School's staff being replaced: Taft Elementary hasn't raised student performance
Ohanian Comment: This breaks my heart. . . and raises my blood pressure.
What does this mean: Tim Kraus, president of the Cincinnati Federation of Teachers, said nothing else had worked at Taft.
Have they tried providing the parents of the students (90% economically disadvantaged) with a living wage?
Have they tried reducing the number of students with special needs at this campus (25%)?
By Ben Fischer
Cincinnati Public Schools will replace the entire staff at the chronically low-performing Taft Elementary School in Mount Auburn.
The action is the result of the school's inability to meet improvement goals mandated by the federal government and, before that, the district for nine consecutive years.
Students there score about 20 points below the district average on standardized tests, according to state data.

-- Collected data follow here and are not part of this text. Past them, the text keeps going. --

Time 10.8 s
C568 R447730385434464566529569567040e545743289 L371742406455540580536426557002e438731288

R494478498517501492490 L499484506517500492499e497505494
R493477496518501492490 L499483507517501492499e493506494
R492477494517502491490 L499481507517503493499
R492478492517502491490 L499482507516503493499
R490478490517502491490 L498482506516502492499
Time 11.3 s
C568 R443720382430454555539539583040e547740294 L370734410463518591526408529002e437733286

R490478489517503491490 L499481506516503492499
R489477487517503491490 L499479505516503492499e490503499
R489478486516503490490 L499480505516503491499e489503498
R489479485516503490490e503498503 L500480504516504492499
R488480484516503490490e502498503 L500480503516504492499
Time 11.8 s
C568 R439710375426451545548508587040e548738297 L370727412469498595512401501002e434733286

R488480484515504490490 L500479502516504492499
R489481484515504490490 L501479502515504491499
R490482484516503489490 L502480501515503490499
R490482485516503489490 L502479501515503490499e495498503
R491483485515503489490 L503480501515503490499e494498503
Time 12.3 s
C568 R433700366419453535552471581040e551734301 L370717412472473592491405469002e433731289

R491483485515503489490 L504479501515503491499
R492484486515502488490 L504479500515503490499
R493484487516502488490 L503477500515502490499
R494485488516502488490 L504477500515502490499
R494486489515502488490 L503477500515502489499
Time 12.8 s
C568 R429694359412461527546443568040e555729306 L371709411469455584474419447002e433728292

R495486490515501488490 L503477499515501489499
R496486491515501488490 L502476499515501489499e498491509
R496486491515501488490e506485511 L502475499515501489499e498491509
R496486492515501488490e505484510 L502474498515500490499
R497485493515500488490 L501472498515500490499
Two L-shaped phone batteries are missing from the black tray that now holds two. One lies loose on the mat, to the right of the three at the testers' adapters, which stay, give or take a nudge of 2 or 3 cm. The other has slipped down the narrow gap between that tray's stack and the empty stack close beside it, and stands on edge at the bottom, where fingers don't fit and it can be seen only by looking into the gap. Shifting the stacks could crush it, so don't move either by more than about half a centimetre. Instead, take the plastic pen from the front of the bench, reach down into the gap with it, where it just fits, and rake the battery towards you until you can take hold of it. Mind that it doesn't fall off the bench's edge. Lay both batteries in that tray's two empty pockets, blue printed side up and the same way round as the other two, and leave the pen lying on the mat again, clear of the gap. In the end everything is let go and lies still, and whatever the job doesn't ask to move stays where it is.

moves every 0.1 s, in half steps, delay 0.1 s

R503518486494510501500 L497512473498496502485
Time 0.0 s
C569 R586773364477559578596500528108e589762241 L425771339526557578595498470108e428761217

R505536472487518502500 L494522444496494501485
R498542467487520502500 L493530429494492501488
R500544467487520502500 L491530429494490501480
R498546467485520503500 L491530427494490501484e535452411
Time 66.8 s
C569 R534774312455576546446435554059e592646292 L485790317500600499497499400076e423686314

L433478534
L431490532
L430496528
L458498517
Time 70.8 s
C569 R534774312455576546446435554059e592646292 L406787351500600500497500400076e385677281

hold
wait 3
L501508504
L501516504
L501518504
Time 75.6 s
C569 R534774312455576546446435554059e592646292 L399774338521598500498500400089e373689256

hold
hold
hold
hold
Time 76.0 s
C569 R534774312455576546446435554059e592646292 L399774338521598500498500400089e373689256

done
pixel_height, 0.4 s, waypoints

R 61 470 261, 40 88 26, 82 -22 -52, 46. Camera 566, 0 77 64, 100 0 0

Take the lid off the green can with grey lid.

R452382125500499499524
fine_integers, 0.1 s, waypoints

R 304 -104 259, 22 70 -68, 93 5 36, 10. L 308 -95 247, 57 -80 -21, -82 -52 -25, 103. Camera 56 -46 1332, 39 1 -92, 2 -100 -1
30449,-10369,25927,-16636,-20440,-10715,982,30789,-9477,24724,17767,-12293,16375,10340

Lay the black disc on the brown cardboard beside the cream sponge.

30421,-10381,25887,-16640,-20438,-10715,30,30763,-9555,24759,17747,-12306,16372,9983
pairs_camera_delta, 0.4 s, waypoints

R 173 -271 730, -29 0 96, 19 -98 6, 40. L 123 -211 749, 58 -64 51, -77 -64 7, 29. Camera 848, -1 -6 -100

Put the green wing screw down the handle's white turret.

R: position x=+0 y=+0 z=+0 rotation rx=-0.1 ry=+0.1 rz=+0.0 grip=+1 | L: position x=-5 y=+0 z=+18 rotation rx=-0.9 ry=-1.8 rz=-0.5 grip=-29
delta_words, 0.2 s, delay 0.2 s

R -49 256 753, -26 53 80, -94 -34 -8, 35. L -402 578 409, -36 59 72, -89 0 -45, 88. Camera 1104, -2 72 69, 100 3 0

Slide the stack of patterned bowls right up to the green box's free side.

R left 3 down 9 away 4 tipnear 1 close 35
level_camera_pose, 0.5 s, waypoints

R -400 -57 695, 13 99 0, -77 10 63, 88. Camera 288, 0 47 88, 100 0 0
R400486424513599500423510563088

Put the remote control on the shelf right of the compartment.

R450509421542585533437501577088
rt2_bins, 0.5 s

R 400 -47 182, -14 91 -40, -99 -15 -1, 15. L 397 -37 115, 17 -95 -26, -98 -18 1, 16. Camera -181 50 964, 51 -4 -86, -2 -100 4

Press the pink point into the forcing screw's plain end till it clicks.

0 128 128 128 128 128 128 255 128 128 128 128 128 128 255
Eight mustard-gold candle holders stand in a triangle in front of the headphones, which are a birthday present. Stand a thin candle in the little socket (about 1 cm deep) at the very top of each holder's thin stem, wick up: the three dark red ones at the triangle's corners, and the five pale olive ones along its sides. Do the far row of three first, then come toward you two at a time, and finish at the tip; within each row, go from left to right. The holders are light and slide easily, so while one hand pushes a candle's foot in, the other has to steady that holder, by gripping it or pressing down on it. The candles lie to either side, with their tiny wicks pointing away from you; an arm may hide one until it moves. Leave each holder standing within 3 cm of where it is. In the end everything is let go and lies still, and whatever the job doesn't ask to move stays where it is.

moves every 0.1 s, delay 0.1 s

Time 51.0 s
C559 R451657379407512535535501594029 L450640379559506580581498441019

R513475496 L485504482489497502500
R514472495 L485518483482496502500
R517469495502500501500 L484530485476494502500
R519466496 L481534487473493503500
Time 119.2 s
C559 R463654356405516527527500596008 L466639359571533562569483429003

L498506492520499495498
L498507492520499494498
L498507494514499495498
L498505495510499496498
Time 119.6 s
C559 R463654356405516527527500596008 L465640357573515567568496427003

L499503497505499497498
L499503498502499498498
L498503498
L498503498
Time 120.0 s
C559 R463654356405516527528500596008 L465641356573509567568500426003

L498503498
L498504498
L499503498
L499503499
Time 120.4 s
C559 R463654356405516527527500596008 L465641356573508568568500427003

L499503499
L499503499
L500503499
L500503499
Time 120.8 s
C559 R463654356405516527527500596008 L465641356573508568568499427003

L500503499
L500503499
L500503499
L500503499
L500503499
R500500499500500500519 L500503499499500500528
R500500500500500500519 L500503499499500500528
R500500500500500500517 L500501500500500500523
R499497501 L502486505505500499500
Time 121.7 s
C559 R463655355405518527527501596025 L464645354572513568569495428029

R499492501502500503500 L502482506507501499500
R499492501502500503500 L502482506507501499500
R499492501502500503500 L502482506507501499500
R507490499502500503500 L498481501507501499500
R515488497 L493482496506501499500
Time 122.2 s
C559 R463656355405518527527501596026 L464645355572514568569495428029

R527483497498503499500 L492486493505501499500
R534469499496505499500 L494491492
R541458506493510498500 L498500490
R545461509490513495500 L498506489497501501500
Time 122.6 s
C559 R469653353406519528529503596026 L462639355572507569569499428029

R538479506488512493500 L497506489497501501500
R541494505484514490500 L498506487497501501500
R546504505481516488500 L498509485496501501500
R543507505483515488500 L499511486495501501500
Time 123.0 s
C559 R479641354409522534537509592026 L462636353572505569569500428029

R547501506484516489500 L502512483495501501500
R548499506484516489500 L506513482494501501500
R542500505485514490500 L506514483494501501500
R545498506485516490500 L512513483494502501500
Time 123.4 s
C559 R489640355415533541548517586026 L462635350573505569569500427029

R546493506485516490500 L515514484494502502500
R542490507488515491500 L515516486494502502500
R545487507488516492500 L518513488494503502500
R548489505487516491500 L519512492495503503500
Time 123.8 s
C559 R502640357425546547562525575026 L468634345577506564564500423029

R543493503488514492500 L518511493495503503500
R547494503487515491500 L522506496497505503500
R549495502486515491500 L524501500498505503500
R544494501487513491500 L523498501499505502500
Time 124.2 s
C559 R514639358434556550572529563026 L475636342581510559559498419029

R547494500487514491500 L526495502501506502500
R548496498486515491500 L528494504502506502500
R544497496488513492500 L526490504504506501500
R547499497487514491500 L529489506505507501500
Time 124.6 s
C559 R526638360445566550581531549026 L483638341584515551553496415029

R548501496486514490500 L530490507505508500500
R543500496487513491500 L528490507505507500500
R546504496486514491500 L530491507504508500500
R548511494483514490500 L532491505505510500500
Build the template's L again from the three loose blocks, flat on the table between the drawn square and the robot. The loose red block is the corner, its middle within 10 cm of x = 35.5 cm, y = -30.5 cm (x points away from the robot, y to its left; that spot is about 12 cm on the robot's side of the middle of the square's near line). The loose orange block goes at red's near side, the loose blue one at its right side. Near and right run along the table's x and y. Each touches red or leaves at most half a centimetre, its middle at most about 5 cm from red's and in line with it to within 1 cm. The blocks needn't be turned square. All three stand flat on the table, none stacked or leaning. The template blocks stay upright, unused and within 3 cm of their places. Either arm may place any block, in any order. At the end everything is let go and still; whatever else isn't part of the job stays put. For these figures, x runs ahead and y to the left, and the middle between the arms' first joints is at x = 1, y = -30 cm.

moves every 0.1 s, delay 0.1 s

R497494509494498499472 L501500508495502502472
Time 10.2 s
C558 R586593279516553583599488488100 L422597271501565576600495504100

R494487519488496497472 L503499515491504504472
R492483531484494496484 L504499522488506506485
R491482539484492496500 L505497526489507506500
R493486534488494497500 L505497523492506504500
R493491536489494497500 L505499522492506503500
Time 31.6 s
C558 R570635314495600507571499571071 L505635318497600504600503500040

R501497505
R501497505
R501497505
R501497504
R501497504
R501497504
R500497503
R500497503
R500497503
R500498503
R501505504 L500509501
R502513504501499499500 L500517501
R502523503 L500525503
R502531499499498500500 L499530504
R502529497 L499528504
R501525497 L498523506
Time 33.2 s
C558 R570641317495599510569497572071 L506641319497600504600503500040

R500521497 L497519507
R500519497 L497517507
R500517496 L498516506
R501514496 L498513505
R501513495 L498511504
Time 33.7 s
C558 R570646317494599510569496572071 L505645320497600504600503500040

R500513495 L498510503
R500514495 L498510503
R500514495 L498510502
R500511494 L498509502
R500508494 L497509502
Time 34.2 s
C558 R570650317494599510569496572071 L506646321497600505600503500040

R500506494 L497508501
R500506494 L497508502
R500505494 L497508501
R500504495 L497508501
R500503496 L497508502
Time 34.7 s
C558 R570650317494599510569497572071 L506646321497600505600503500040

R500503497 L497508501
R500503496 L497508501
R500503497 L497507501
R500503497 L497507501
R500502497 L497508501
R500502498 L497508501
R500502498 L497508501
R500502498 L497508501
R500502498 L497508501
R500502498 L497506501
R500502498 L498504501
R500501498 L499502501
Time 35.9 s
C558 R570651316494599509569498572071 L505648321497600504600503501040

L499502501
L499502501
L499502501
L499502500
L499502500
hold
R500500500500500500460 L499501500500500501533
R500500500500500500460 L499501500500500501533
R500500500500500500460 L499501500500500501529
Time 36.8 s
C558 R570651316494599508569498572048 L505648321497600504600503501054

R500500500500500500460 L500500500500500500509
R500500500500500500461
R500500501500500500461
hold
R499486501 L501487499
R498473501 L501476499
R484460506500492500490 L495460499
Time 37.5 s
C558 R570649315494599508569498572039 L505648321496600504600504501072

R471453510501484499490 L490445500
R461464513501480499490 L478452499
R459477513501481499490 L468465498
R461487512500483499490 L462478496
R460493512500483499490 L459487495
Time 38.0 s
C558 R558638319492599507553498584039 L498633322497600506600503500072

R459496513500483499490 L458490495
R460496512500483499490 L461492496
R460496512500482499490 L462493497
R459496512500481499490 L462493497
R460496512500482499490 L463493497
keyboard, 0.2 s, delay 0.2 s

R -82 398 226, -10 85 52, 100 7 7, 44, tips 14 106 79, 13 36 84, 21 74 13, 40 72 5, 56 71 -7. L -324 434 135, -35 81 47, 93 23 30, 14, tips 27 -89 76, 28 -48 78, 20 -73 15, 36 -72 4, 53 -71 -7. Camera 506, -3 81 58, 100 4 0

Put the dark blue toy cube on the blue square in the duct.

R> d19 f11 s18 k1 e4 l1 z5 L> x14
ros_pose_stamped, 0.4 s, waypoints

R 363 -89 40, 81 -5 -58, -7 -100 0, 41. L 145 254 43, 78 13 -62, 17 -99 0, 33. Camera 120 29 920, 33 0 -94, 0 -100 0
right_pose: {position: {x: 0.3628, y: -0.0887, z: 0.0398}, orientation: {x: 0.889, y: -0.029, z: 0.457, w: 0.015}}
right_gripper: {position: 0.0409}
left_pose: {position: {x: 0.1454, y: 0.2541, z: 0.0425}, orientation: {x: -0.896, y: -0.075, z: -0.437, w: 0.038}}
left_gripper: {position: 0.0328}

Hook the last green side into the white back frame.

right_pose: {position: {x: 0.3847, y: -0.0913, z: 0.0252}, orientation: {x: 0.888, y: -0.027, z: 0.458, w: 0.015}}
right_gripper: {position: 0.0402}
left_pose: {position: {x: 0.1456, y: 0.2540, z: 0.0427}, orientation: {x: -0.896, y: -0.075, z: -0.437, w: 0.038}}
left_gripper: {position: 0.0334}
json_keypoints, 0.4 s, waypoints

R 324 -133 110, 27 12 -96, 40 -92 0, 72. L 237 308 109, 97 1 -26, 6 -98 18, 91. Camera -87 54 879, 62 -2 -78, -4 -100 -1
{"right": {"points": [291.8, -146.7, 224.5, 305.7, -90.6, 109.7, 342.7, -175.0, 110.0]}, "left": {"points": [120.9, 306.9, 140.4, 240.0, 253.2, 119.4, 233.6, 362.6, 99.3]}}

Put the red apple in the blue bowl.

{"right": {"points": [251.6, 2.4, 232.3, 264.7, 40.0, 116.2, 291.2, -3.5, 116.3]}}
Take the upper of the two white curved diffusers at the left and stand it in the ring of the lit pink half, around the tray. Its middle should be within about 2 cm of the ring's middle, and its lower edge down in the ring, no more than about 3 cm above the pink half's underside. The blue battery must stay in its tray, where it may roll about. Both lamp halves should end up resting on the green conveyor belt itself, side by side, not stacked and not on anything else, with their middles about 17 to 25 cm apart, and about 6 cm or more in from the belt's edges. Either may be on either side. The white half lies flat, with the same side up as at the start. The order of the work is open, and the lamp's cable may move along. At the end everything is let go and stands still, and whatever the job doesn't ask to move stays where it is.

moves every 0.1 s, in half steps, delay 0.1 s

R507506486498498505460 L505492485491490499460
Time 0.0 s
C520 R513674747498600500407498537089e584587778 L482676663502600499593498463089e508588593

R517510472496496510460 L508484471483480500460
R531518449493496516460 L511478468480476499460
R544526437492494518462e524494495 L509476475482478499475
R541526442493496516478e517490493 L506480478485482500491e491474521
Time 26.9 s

The school's principal, 11 teachers and an unknown number of staff are affected.
It's the first time CPS has taken such a radical step as a result of the 2001 No Child Left Behind Act, which requires drastic overhaul measures for any school that consistently fails to meet goals.
CPS took similar steps at nine schools under its own policies before the law came into play earlier this decade, and had instituted less severe reform plans at Taft and other schools in response to the law.
Tim Kraus, president of the Cincinnati Federation of Teachers, said nothing else had worked at Taft.
Kraus sits on an joint teacher-administrative team that takes control over schools facing a redesign as a result of poor academics.
"There were minor changes over the past four years," Kraus said. "Each year, different aspects of the program at Taft had been changed, and there still was not a significant improvement," Kraus said.
CPS spokeswoman Janet Walsh said she was not aware of the developments and could not answer questions.
Taft Elementary had been included in a list of low-performing schools to be included in the Teacher Advancement Program.
TAP uses a collaborative approach to meet the requirements of the No Child Left Behind Act in the hopes more drastic action will be averted.
Schools currently involved in the TAP program include John P. Parker, Rees E. Price Academy and South Avondale Elementary.
However, earlier this year, CPS took Taft off that list because there were too few teachers for it to work, said Kraus.
Teachers will be forced to reapply for their existing jobs or take employment elsewhere in the district. Re-employment is a long shot considering the district's financial woes, said Amy Hutton, a Taft teacher.
Hutton started working at the school only this year, and she said it's unfair to punish her.
"To take my position away for something that's been an ongoing problem for nine years is a concern, because my students are achieving," Hutton said.
It's unclear whether the school board has any options available to block the proposed action, but board member Melanie Bates said she'll insist on a full discussion of the plan.
She's not necessarily opposed, however. "Taft Elementary isn't one of our better schools, so we need some kind of change there," she said.